Detailed Solution for Test: Tries - 2 - Question 9

The 'countWords' function counts the number of words in the TRIE. In this case, "hello" and "world" are inserted into the TRIE using the 'insert' function, so the output will be 2.

Test: Tries - 2 - Question 10

What will be the output of the following code snippet?
#include <iostream>
#include <unordered_map>

struct TrieNode {
    std::unordered_map<char, TrieNode*> children;
    bool isEndOfWord;
};

void insert(TrieNode* root, std::string word) {
    TrieNode* current = root;
    for (char ch : word) {
        if (current->children.find(ch) == current->children.end()) {
            current->children[ch] = new TrieNode();
        }
        current = current->children[ch];
    }
    current->isEndOfWord = true;
}

bool hasChildren(TrieNode* root) {
    return !root->children.empty();
}

bool deleteHelper(TrieNode* root, std::string word, int index) {
    if (index == word.length()) {
        if (!root->isEndOfWord)
            return false;
        root->isEndOfWord = false;
        return !hasChildren(root);
    }

    char ch = word[index];
    if (root->children.find(ch) == root->children.end())
        return false;

    TrieNode* childNode = root->children[ch];
    bool shouldDeleteCurrentNode = deleteHelper(childNode, word, index + 1);

    if (shouldDeleteCurrentNode) {
        root->children.erase(ch);
        delete childNode;
        return !hasChildren(root);
    }

    return false;
}

bool deleteWord(TrieNode* root, std::string word) {
    return deleteHelper(root, word, 0);
}

int main() {
    TrieNode* root = new TrieNode();
    insert(root, "hello");
    insert(root, "world");
    deleteWord(root, "hello");
    std::cout << countWords(root) << std::endl;
    delete root;
    return 0;
}

Detailed Solution for Test: Tries - 2 - Question 10

The 'deleteWord' function is called to delete the word "hello" from the TRIE. After deletion, the 'countWords' function is called to count the number of words in the TRIE. Since "hello" was deleted, the output will be 0.

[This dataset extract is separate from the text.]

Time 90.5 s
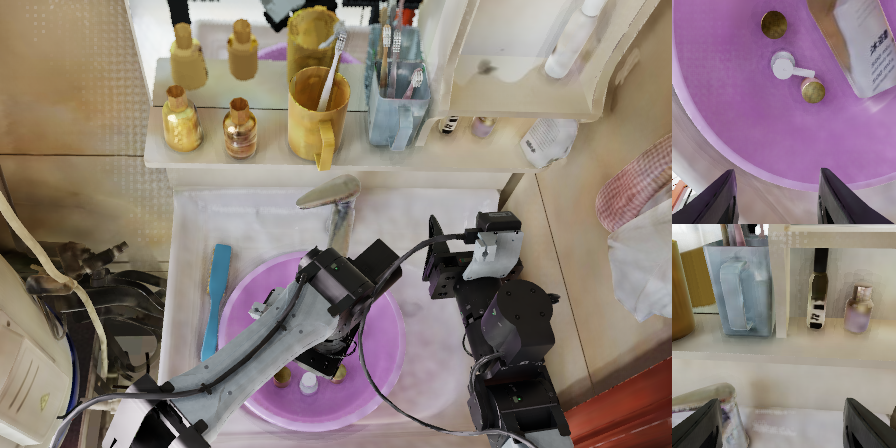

Test: Tries - 2 - Question 11

What will be the output of the following code snippet?
#include <iostream>
#include <unordered_map>

struct TrieNode {
    std::unordered_map<char, TrieNode*> children;
    bool isEndOfWord;
};

void insert(TrieNode* root, std::string word) {
    TrieNode* current = root;
    for (char ch : word) {
        if (current->children.find(ch) == current->children.end()) {
            current->children[ch] = new TrieNode();
        }
        current = current->children[ch];
    }
    current->isEndOfWord = true;
}

void printWords(TrieNode* root, std::string prefix) {
    if (root->isEndOfWord)
        std::cout << prefix << std::endl;

    for (auto& pair : root->children) {
        char ch = pair.first;
        TrieNode* childNode = pair.second;
        printWords(childNode, prefix + ch);
    }
}

int main() {
    TrieNode* root = new TrieNode();
    insert(root, "apple");
    insert(root, "banana");
    insert(root, "cherry");
    insert(root, "cat");
    printWords(root, "");
    delete root;
    return 0;
}

Detailed Solution for Test: Tries - 2 - Question 11

The 'printWords' function is called to print all the words in the TRIE. In this case, "apple," "banana," "cherry," and "cat" are inserted into the TRIE using the 'insert' function, so the output will be "apple, banana, cherry, cat".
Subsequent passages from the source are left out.